In: Accounting
does the adoption of high-quality accounting standards such as U.S. GAAP and IFRS ensure high-quality financial reporting by companies on a global scale? why or why not?
The adoption of high quality accounting standards such as U.S GAAP and IFRS ensure high quality financial reporting by companies on a global scale. There are differences itself within U.S GAAP and IFRS but such differences can be looked aside for better fianncial reporting. The U.S GAAP is basically rule based methodology whereas IFRS is a principle based methodology. U.S GAAP consists of complex sets of guideliness to handle any contingency, whereas thrives on good reporting and then provides guideliness on specific contingencies. However both has common goal of ensuring high quality financial reporting for the users of financial statements. Adoption of such high quality standards ensures better comparability of entities and provide more consistent financial statements . Further Company seeking admission in any world stock exchange accepts IFRS as financial reporting framework. Both IFRS AND U.S GAAP eliminates barriers to cross border trading in securities by ensuring financial statements are more transparent and reduce risk towards investors uncertainity.

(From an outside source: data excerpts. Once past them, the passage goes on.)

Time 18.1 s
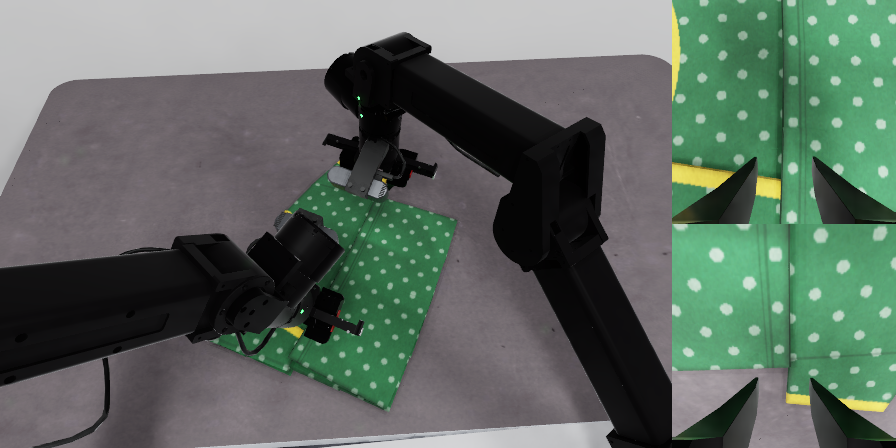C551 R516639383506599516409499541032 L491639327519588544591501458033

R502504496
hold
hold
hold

The need for adoption with Global Accounting and Financial Reporting standards is due to the following reason :
1. To facilitate enterprise which decides to raise capital from markets other than the country in which it is located, in translation and restatement of Financial Statements.
2. To facilitate analyst and investors across the world, in comparing Financial Statements based on harmonized Accounting Standards, which will ensure- a) uniformity b) rationalization c) comparability d) transparency e) adaptability
3. To reduce operational challenges for accounting firms in translation and restatement of financial statements and focus their value and expertize around a unified set of standards.
4. To create a challenging oppurtunity for standard setters & stakeholders to improve Financial reporting model.
5. To enable investors compare their investments on a global basis and lower their risk of error and judgement.